In 1911, Duffy immigrated to Canada, looking for prosperity and also to continue his running. He quickly established himself as one of the best marathoners of the day and, at a time when running was on the front pages of the sports section, Duffy also became a media darling, quick to offer a joke to reporters.

He captured races in New York and Toronto, and finished second in the famous Around the Bay Race in Hamilton, Ont., which that year served as the Olympic qualifier. Since he was the top Canadian in that run, he was named to the Canadian team that headed to Stockholm, Sweden.

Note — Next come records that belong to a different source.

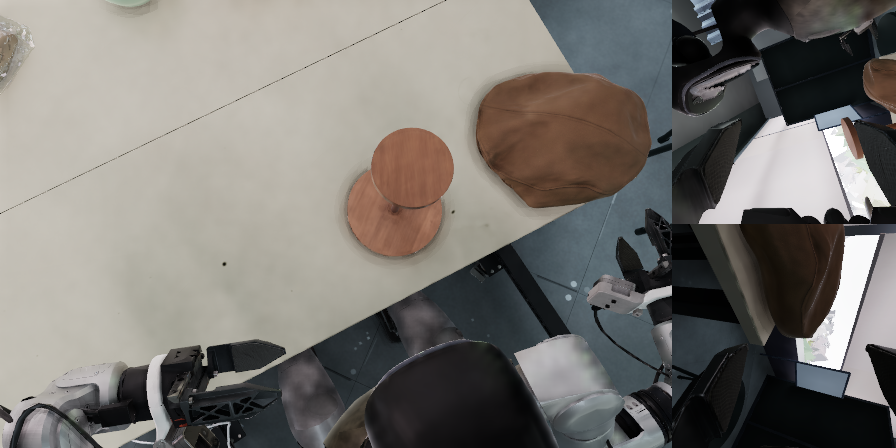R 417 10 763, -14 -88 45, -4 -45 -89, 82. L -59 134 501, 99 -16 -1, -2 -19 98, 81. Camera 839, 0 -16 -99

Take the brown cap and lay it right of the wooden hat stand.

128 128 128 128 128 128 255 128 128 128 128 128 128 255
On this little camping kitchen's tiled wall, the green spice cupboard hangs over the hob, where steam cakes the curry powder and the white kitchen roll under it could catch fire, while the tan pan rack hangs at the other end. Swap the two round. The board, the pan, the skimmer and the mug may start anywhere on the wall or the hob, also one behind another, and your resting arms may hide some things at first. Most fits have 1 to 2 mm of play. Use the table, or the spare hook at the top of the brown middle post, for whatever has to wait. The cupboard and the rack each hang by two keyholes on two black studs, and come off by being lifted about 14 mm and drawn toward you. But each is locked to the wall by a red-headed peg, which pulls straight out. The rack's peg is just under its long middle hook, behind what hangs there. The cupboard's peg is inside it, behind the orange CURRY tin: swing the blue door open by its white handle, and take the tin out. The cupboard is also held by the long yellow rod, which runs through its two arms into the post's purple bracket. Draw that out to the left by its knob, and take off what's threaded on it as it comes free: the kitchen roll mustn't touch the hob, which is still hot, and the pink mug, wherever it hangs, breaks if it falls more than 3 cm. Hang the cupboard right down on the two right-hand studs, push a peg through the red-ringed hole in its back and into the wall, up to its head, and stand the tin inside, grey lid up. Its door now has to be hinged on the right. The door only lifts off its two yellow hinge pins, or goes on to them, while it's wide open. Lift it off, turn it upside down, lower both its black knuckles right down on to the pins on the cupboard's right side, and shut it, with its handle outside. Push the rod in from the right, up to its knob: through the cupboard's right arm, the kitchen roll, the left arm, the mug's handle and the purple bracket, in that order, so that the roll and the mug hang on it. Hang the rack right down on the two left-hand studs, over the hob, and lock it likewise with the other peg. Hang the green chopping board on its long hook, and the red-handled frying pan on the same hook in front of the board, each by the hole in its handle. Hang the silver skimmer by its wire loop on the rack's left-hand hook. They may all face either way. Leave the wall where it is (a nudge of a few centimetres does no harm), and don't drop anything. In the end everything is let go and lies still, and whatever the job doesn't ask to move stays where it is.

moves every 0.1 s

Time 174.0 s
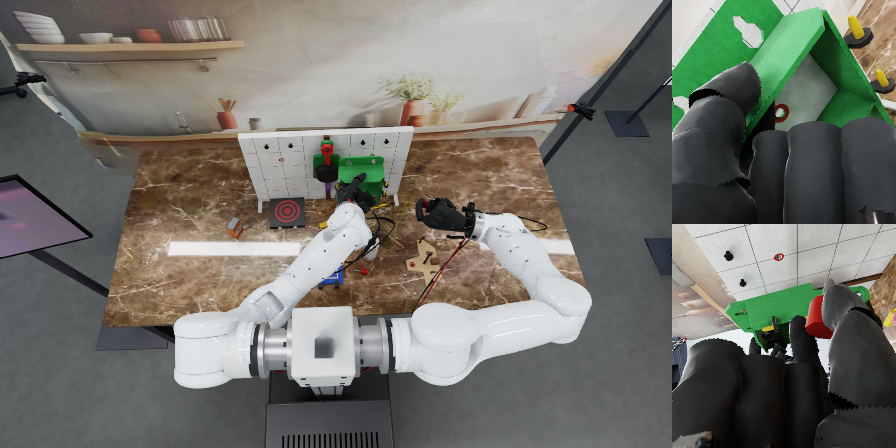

At the Olympics, Duffy practised patience in the early going – something that had cost him races in the past – and was well back at the halfway mark. Gradually he moved up in the stifling heat and ended up finishing fifth, which still ranks as the best performance by a Canadian marathoner at the Games.

He returned home to Canada and continued his running, winning, among many races, the 1912 Around The Bay Race in 1:46:12, a record that stood for 46 years.

Two years later, he captured what is arguably his greatest achievement – the Boston Marathon. In what is still one of the closest finishes in the race’s history, Duffy and fellow Canadian Edouard Fabre changed leads four times over the last mile before Duffy accelerated and broke the tape in 2:25:01, just 15 seconds ahead of Fabre.

Although he almost collapsed at the finish, Duffy was still in decent enough shape to make two requests that exemplify the fun-loving guy he was: a pint of beer and a cigarette.

Not long after his Boston win, Duffy traded his running shoes for army boots, enlisting in the Canadian Expeditionary Force and joining the 16th Battalion of the Canadian infantry.

In April 1915, Duffy and his comrades found themselves near Ypres, Belgium. As the Canadians stood in reserve, the Germans opened the valves on tanks of chlorine gas, sending a wave of poison across the battlefield where French troops were in the front line.

Not prepared for this new type of warfare, the French broke ranks and left a six-kilometre gap through which the Germans could advance. The Canadians were called up quickly to plug this hole and counter-attack in what was known as Kitcheners’ Wood.

Duffy was part of that group and they raced towards the German line, suffering horrible casualties as they did. Of the 305 men in the 16th that jumped from the trenches, 278 died. Still, they stopped the Germans in one of the most important battles of the First World War.

In the book, The Great War As I Saw It by Canon Frederick Scott, Duffy’s final moments were described. Scott was walking on the battlefield in the dark when he saw something moving in the darkness.

“I called out, ‘Is anybody there?’ A voice replied: ‘Yes sir, there is a dying man here.’ I went over and there I found two stretcher-bearers beside a young fellow named Duffy, who was unconscious. He had been struck by a piece of shrapnel in the head and his brain was protruding.”

Duffy was carried off the battlefield but died in a field hospital on April 23. He was buried in the Vlamertinghe Military Cemetery just outside the centre of Ypres.

Just four days earlier back in Boston, Fabre crossed the finish line to win the Boston Marathon.